Pour illustrer notre propos

Non, pas illustrer comme ça, illustrer par l'exemple, enfin!
Voici donc Clara Clara. Clara Clara n'est pas exactement un groupe de l'année, leur première démo datant de 2004, mais nous ne laisserons pas ces vétilles saborder notre belle théorie. Clara Clara n'est de toute façon pas un groupe d'une rigueur extrême: groove bancal, enregistrement brut, on ne les prendra pas au sérieux. Alors tant qu'à faire vaciller la raison, autant que ce soit dans une salle de concert. Où là, en revanche, c'est une autre histoire. Basse saturée, batterie lourde, clavier cheap, tout ça est assez furieusement dansant, un peu comme si Black Sabbath avait décidé de se passer d'Ozzy pour jouer des musiques de jeux vidéo.
[Note de Black Candy: le professeur Avec Desvaches a toujours été notoirement incapable de décrire un groupe, ce qui ne s'est pas arrangé avec l'âge et la surdité. Il vous est donc fortement conseillé de vous forger une opinion par vous-même.
Clara Clara - Nous Les Plus Que Respectons
Clara Clara – Les Pleins Succès
Clara Clara joue ce soir au Point Ephémère]
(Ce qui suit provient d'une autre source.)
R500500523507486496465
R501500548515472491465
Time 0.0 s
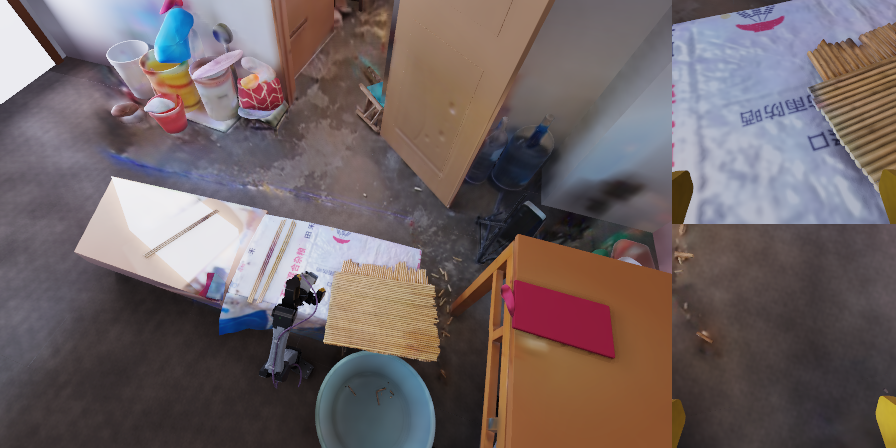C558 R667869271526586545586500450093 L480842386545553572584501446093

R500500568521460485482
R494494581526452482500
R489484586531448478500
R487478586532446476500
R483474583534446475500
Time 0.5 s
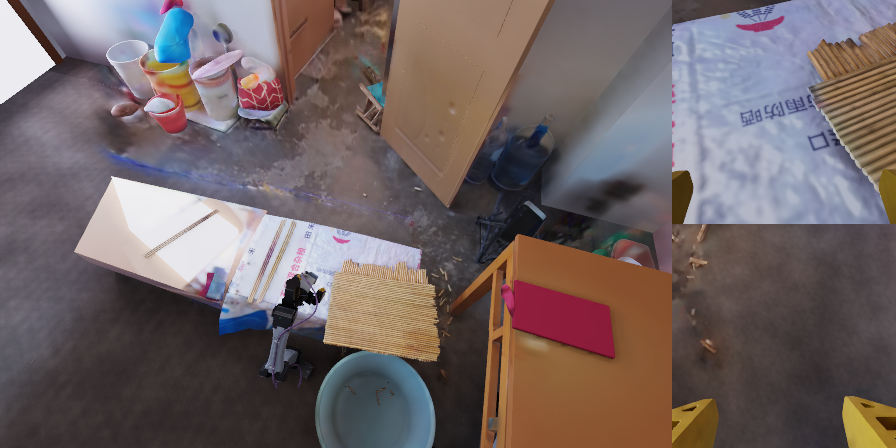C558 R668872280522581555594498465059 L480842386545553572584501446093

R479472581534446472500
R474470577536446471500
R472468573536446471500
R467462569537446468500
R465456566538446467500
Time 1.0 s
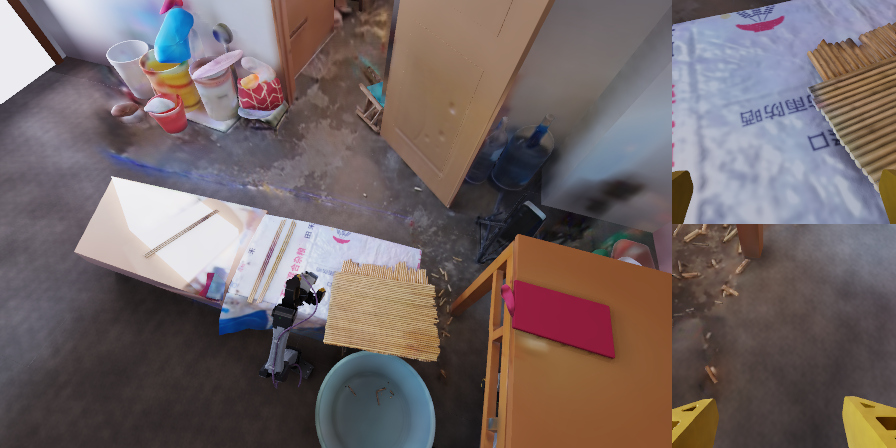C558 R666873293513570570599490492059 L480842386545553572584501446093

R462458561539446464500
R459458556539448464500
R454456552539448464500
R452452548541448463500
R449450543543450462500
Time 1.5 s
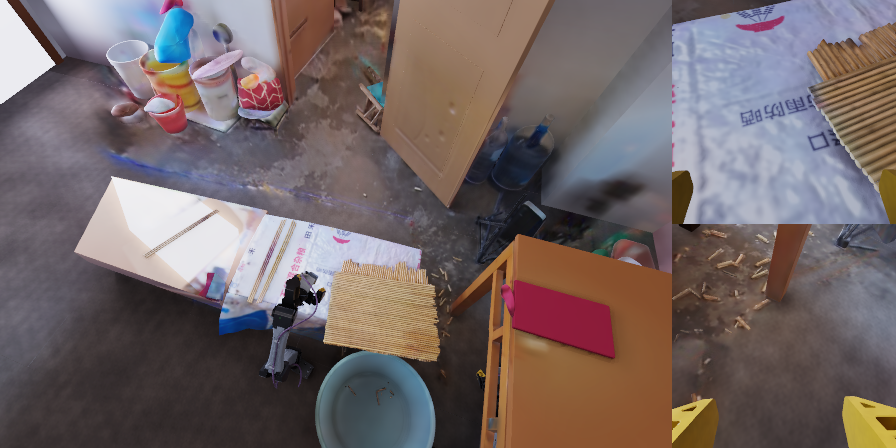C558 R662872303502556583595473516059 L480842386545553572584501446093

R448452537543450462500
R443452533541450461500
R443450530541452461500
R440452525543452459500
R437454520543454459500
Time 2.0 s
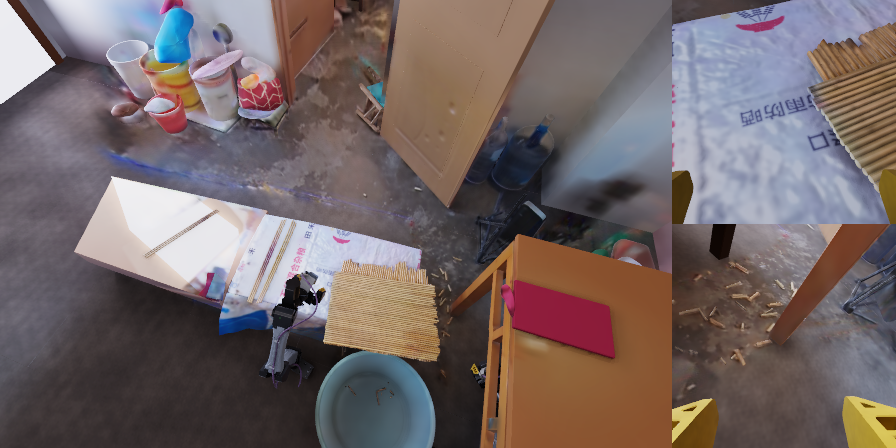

Que nous réserve l'avenir?
Au rythme où se créent les groupes, il y a fort à parier que les groupes à répétition épuiseront rapidement les ressources naturelles nominal. A l’horizon 2010, on peut parier sur la mode du triplement, déjà présentie chez des artistes undergröund comme Duran Duran Duran (ébauchons là une théorie misanthrope dont nous ferons le thème d’une prochaine causerie : l'ironie des avant-gardistes est l'opium des suiveurs imbéciles). Aussi, en tenant compte du frémissement du Fuck, nous ne saurions trop suggérer aux plus avisés d'entre vous de se ruer au plus vite sur le nom Fuck Fuck Fuck, quitte à devoir former un groupe pour l'occasion. Pour les arrangements financiers relatif à ce conseil stratégique, veuillez me contacter en privé. Merci.